I think everyone on this thread is excluding children with medical conditions.

I don't know how many times posters can say that before people with children with medical conditions stop taking offence.

If your child has a medical condition, a disability or special needs then there is no need to get on your high horse - we are not refering to your child.

Is that clear enough now?

ipswichwitch · 26/02/2014 09:59

DS1 has always been a crappy sleeper. At 14mo we did cc out of desperation. It worked for about a week. He has always had a good bedtime routine ( bath, book and bed for half 7), we did try experimenting with bedtimes but found in bed for 7.30 the best for him. We frequently got grief from family for being so inflexible about bedtimes and not keeping him out at family dos later because e would be a nightmare (over tiredness). We are always "boring parents" when dealing with him waking up and just guide him back to bed with minimal interaction.

Then just after his 2nd birthday he started sleepwalking, having night terrors and it was then we discovered he has sleep apnoea. We'd been to the drs so often for his snoring and tonsillitis and it was never suggested he may also have SA until I witnessed his breathing stop. He wakes several times a night screaming and terrified so poor DH ends up camping on his bedroom floor, or if he works away I bring him to bed with me as we also have 10 week old DS2. Finally have an appointment with ENT end of March and I hope to god they decide to take his tonsils out sharpish and hopefully solve the problem.

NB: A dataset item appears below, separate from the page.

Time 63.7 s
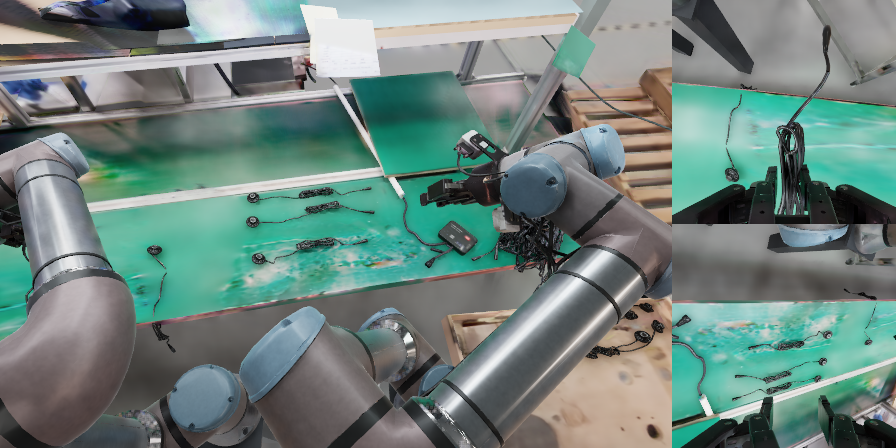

Fwiw, I have always been a crap sleeper, since I was about 7/8 years old. I have bouts of severe insomnia which needs medication to tackle. I never expected to have good sleepers, and I really feel for those of you who have had years of this. I know you can try every trick in the book and it still won't work for some kids. Yes there are families out there who frankly bring crappy sleep habits on themselves, but an awful lot who do everything they should and still it doesn't work. Don't judge unless you have been there.

Alibabaandthe40nappies · 26/02/2014 10:07

we are not referring to your child is that the royal 'We'? Because you seem to be a lone voice...

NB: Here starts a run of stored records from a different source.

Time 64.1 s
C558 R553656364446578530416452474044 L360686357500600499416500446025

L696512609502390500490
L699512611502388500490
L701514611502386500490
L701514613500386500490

drivenfromdistraction · 26/02/2014 10:14

Well, grasshopper, if children with disabilities/medical conditions/special needs may have a reason for not sleeping well, is it so hard to imagine that some children without such diagnoses might also have valid reasons for their sleeping problems?

Is it at all conceivable that not every child in the world is exactly like yours, and that other children may not respond in the same way to the (hardly earth-shattering) techniques you describe.

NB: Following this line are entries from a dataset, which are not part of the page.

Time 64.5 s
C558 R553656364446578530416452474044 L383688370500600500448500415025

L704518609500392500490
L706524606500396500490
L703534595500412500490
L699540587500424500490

And by the way, children with disabilities/medical conditions/special needs are not some utterly different category of being. Their parents should not have to automatically bow out of any conversation because 'of course we don't mean your kids, so go away and let us drivel on about our 'normal' kids who show their normalness by fitting into this narrow range of 'normal' behaviour we are now defining.'

Is there a Grrr! icon? Should be.

OP posts:
IceBeing · 26/02/2014 10:42

oh no...its not a spectrum...its a hard line in the sand....all kids are either a) other and are allowed to have sleep issues or
b) normal and can have no possible reason for not being identical in their responses to youngs kids.

here is the Angry for you to use...

IceBeing · 26/02/2014 10:44

lots of people co-sleep and have children who sleep well and get lots of rest. Lots of people who have never ever co-slept even once have kids that don't sleep well.

So how exactly does one do the mental damage gymnastics required to believe that co-sleeping is responsible for bad sleeping in children?

drivenfromdistraction · 26/02/2014 10:47

Thank you ice. Angry Angry Angry Angry

Phew. That's better.

off to search for Cake

OP posts:
sunshinemmum · 26/02/2014 11:08

This reply has been deleted

Message withdrawn at poster's request.

younggrasshopper · 26/02/2014 11:11

Its just pointless to come on a thread and waste energy being offended when no one is referring to children who have SN for example.

But some people just love to be offended esp on MN these days.

Once upon a time, everyone became offended if you didn't put a disclaimer 'not referring to disbaled children obv', now people are becoming offended if you do put the disclaimer.